13. What type of activity constitutes fraud?

The elements of the crime of fraud vary between jurisdictions. Consistent with the federal fraud statute, fraud is the unlawful taking of another’s property through the following types of knowing and willful conduct:

•    falsifying, concealing, or covering up any trick, scheme, or device;

•    making any material false fictitious, or fraudulent statement or representation about a material fact; or

•    making or using any false writing or document knowing the same to contain any materially false, fictitious, or fraudulent statement or entry.

Related charges, commonly known as “false pretenses” and “theft by deception” generally constitute the following types of conduct:

•    intentionally creating or reinforcing an impression that is false;

•    failing to correct an impression that is false and that the person does not believe to be true if there is a confidential or fiduciary relationship between the parties;

•    preventing another from acquiring information that is relevant to a transaction; and

•    failing to disclose a known lien or other legal impediment to property being transferred.

Note: The elements of the above charges are generally common among most jurisdictions, with slight variations in the language or wording.

•    Discussion: Fraud generally entails wrongfully obtaining resources or benefits from another person by deceptive means. In your opinion, does the fact that the individual voluntarily provides the resources or benefits to the fraudster in any way mitigate or lessen the reprehensible nature of the actions?

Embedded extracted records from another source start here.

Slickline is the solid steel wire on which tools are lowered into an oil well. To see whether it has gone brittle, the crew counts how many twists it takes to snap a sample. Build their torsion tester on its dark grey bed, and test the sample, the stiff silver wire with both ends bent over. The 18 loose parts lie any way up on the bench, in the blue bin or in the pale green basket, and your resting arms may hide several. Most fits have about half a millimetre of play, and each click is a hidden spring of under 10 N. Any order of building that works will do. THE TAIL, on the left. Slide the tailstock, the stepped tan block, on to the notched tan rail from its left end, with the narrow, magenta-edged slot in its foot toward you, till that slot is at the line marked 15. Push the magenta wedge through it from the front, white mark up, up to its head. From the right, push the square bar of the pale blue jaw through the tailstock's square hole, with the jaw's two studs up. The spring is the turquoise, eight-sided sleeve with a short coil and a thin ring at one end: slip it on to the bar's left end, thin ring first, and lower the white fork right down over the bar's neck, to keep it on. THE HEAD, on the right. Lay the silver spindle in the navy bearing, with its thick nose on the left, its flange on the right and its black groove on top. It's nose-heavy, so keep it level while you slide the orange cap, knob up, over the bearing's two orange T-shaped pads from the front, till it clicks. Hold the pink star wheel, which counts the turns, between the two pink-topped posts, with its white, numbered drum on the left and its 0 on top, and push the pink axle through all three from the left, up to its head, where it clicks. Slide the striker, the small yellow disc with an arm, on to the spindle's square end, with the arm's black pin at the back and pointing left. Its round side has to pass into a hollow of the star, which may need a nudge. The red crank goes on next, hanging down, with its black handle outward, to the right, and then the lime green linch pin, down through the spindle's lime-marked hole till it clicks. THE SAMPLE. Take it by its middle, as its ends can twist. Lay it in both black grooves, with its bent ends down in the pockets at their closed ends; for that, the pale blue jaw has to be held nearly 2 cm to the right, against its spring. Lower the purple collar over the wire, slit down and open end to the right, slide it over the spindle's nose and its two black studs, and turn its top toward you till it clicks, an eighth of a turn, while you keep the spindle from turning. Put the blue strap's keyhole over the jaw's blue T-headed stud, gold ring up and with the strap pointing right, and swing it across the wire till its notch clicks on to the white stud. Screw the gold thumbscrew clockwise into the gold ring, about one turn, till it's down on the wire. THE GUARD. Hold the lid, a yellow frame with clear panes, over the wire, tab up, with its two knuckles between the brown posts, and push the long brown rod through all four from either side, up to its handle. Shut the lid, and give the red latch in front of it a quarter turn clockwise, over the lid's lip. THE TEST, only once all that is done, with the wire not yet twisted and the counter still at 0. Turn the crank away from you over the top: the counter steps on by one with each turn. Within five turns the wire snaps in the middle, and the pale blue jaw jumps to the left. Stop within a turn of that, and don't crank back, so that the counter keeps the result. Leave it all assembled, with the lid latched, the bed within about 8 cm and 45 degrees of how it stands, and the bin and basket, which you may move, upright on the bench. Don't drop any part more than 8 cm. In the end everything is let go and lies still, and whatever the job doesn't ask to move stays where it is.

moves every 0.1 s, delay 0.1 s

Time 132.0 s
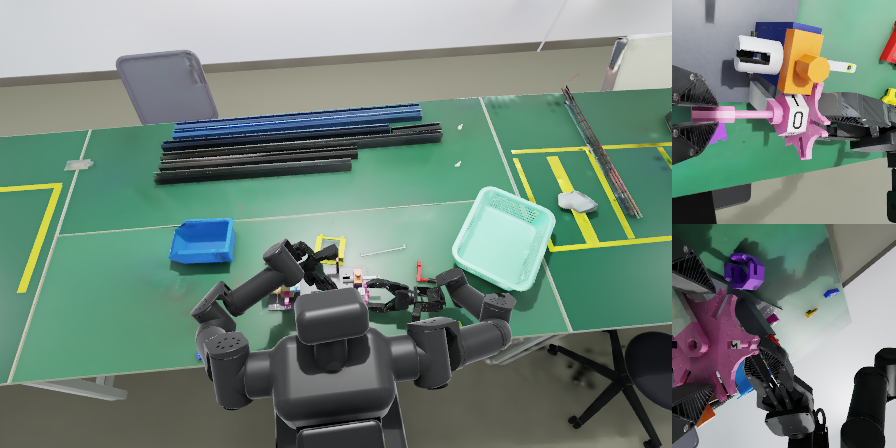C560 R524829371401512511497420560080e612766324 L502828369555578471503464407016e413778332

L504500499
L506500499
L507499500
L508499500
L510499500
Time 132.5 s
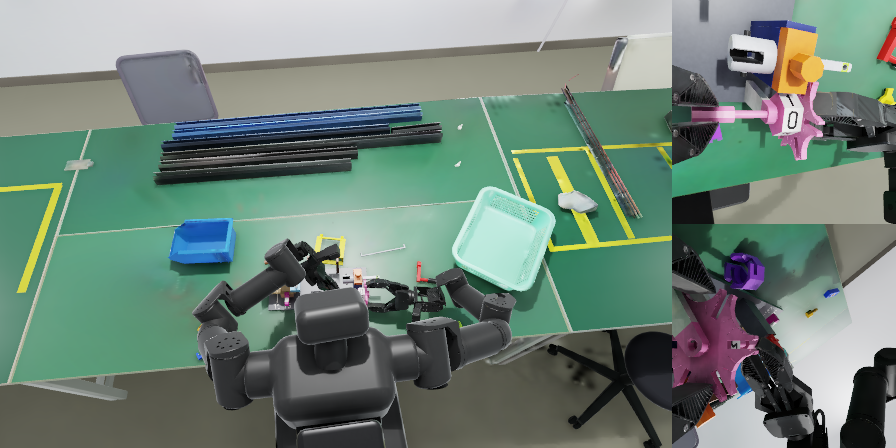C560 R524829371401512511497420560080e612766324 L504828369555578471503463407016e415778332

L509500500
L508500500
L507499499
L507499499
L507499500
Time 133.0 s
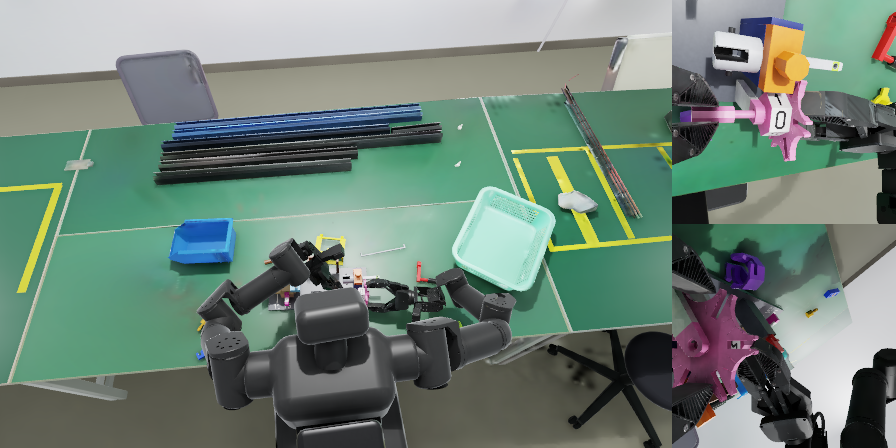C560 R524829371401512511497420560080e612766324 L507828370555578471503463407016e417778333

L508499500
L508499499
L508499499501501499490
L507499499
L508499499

•    Practice Question: Doreen is seeking to borrow funds to run her business. She approaches several wealthy individuals in town and pitches the virtues of her business. She goes further than over representing the strength of her business. She lies about the incomes generated over the past several months. Convinced by her presentation and the business’s strong performance, several individuals make loans to the business of $10,000 or more. Doreen continues operations and uses the funds to pay herself a substantial salary. Ultimately, the business fails and shuts down. Has Doreen committed a crime? If so, what?